Cyrtodactylus deccanensis, also commonly known as Deccan ground gecko, Günther's Indian gecko, or the banded ground gecko, is a species of gecko found in the northern Western Ghats of India. It has been found from northern Maharashtra, with a habitat range possibly extending to southern Gujarat. Cyrtodactylus albofasciatus was previously considered conspecific with Cyrtodactylus deccanensis but is now accepted as a valid species.

==Description==
Their head is rather large, oviform, snout longer than the diameter of the orbit or the distance between the eye and the ear-opening; forehead and loreal region concave; ear-opening suboval, vertical, about one third the diameter of the eye. Body moderately elongate, depressed. Its limbs are rather long; digits moderately elongate, cylindrical in the basal, compressed in the distal portion; the plates under the basal phalanx are very small, little larger than the surrounding tubercles. The head is covered with convex granules, largest on the snout and temples; rostral quadrangular, not quite twice as broad as deep, with median cleft above; nostril pierced between the rostral, the first labial, and three nasals; 9 to 11 upper and as many lower labials; mental triangular or pentagonal; a pair of large chin-shields, forming a long suture behind the point of the mental, in contact externally and posteriorly with two smaller pairs. Body covered above with large juxtaposed subequal tubercles arranged in more or less regular transverse series; these tubercles flat or very slightly keeled, generally with a small raised point in the centre. Abdominal scales round, smooth, sub-imbricate, much smaller than dorsals. Males with enlarged preanal and femoral scales, but without pores. Tail cylindrical, tapering, covered with uniform smooth scales arranged in rings. Reddish brown above, with narrow white, black-edged cross bars; the first semicircular, extending from one eye to the other across the nape; a second on the scapular region, two on the body, and a fifth on the sacrum; similar bands forming annuli round the tail; lower surfaces whitish. From snout to vent 2.5 inches; tail 2.25.

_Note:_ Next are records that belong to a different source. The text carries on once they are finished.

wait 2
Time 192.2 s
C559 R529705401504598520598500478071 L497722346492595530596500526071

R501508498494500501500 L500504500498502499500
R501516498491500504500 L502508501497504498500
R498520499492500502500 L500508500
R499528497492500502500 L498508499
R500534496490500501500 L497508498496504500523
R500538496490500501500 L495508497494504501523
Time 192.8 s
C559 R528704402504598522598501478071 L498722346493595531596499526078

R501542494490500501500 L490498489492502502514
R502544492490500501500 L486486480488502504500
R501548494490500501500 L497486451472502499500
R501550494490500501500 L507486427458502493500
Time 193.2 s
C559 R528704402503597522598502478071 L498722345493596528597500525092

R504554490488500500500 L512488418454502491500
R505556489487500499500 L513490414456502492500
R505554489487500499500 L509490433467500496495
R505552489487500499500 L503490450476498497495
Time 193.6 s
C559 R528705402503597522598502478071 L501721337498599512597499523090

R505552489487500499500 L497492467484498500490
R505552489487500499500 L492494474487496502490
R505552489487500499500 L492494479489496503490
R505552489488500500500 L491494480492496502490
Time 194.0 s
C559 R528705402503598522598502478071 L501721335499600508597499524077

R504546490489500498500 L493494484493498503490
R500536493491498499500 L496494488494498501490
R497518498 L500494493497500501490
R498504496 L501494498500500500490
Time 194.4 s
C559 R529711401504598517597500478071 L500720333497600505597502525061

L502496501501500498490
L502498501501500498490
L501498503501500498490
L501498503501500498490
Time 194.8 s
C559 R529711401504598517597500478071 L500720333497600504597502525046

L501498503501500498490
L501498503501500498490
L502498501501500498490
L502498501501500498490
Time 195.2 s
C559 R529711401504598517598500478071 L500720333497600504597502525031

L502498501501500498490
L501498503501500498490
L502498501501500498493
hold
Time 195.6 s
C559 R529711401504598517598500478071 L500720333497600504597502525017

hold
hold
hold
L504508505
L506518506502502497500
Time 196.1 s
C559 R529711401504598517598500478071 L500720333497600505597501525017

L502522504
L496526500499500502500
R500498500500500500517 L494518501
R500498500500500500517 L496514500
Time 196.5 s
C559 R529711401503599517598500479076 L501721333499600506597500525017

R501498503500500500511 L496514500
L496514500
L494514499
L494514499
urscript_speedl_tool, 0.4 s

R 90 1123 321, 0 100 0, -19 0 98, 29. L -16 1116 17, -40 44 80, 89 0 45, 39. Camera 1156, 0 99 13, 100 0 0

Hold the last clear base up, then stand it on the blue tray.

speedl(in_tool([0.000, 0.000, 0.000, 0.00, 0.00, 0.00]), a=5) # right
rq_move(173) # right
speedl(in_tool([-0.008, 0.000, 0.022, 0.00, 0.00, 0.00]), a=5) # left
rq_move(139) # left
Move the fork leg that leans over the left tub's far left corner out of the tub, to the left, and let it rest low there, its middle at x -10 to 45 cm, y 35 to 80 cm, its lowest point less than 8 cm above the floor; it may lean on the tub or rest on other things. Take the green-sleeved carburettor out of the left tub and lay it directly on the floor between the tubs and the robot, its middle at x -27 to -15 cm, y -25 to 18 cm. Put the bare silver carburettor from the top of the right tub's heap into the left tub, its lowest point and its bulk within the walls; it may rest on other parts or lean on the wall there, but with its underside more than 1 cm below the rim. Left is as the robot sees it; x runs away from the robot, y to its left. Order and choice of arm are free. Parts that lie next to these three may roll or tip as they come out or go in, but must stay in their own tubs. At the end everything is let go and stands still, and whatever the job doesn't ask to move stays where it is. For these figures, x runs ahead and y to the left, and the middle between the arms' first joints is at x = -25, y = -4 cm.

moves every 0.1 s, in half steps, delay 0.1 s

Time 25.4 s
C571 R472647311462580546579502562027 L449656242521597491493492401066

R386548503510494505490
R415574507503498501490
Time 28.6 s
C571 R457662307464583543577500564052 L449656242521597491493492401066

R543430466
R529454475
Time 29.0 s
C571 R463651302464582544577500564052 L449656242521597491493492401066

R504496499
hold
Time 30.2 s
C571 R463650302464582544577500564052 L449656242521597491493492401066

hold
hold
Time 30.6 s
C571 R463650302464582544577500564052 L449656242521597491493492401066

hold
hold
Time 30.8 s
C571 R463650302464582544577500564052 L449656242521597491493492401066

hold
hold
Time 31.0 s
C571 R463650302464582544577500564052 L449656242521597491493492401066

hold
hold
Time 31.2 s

The type locality is "Deccan", Bombay Presidency.

Günther (1864) described Gymnodactylus (Geckoella) deccanensis on the basis of a single specimen collected "in the Deccan". Being a nocturnal species that lives in forests they are rarely encountered. The deccan ground gecko lives on forest floors and is insectivorous. Common in the Northern Western Ghats, this species has been reported in Sanjay Gandhi National Park, Matheran, Khandala, Phansad Wildlife Sanctuary, Tungareshwar Wildlife Sanctuary, Koyna Wildlife Sanctuary, and also from Tamhini Ghat. It has been recently reported from Saputara Hills, in the Dang District of Gujarat. Some taxonomic authorities still place this species in the genus Geckoella.